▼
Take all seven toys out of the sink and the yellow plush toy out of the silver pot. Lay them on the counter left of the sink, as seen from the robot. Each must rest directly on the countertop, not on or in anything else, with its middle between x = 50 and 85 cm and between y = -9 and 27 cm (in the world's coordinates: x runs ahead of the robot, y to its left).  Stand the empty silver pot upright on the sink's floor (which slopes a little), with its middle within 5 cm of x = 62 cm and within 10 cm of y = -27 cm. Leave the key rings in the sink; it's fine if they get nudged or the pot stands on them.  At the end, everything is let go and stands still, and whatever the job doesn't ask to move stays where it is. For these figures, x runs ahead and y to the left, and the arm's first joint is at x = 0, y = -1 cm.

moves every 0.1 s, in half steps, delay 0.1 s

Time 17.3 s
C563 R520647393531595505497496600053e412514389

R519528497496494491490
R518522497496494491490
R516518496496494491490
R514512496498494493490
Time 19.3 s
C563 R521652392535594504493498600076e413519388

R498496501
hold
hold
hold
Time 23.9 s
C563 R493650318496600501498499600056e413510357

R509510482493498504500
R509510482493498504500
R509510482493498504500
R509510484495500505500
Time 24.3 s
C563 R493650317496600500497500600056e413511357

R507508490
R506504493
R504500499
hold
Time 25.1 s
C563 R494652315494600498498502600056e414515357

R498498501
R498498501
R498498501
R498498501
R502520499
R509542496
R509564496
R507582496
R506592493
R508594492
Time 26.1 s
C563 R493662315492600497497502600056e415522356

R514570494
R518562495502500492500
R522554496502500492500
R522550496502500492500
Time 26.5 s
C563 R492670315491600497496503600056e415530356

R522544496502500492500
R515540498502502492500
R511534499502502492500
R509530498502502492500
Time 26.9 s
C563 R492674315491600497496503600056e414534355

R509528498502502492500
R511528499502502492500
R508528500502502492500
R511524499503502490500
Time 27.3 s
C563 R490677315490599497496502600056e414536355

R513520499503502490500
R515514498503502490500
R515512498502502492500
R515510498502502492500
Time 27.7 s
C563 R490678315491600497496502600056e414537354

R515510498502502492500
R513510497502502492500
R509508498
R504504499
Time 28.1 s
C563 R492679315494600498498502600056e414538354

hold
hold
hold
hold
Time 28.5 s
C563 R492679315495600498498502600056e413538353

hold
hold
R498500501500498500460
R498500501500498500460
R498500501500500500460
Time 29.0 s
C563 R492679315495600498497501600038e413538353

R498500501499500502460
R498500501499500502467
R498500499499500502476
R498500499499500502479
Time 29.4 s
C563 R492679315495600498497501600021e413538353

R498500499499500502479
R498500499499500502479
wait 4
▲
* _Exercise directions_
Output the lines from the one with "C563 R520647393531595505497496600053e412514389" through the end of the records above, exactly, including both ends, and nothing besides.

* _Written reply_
C563 R520647393531595505497496600053e412514389

R519528497496494491490
R518522497496494491490
R516518496496494491490
R514512496498494493490
Time 19.3 s
C563 R521652392535594504493498600076e413519388

R498496501
hold
hold
hold
Time 23.9 s
C563 R493650318496600501498499600056e413510357

R509510482493498504500
R509510482493498504500
R509510482493498504500
R509510484495500505500
Time 24.3 s
C563 R493650317496600500497500600056e413511357

R507508490
R506504493
R504500499
hold
Time 25.1 s
C563 R494652315494600498498502600056e414515357

R498498501
R498498501
R498498501
R498498501
R502520499
R509542496
R509564496
R507582496
R506592493
R508594492
Time 26.1 s
C563 R493662315492600497497502600056e415522356

R514570494
R518562495502500492500
R522554496502500492500
R522550496502500492500
Time 26.5 s
C563 R492670315491600497496503600056e415530356

R522544496502500492500
R515540498502502492500
R511534499502502492500
R509530498502502492500
Time 26.9 s
C563 R492674315491600497496503600056e414534355

R509528498502502492500
R511528499502502492500
R508528500502502492500
R511524499503502490500
Time 27.3 s
C563 R490677315490599497496502600056e414536355

R513520499503502490500
R515514498503502490500
R515512498502502492500
R515510498502502492500
Time 27.7 s
C563 R490678315491600497496502600056e414537354

R515510498502502492500
R513510497502502492500
R509508498
R504504499
Time 28.1 s
C563 R492679315494600498498502600056e414538354

hold
hold
hold
hold
Time 28.5 s
C563 R492679315495600498498502600056e413538353

hold
hold
R498500501500498500460
R498500501500498500460
R498500501500500500460
Time 29.0 s
C563 R492679315495600498497501600038e413538353

R498500501499500502460
R498500501499500502467
R498500499499500502476
R498500499499500502479
Time 29.4 s
C563 R492679315495600498497501600021e413538353

R498500499499500502479
R498500499499500502479
wait 4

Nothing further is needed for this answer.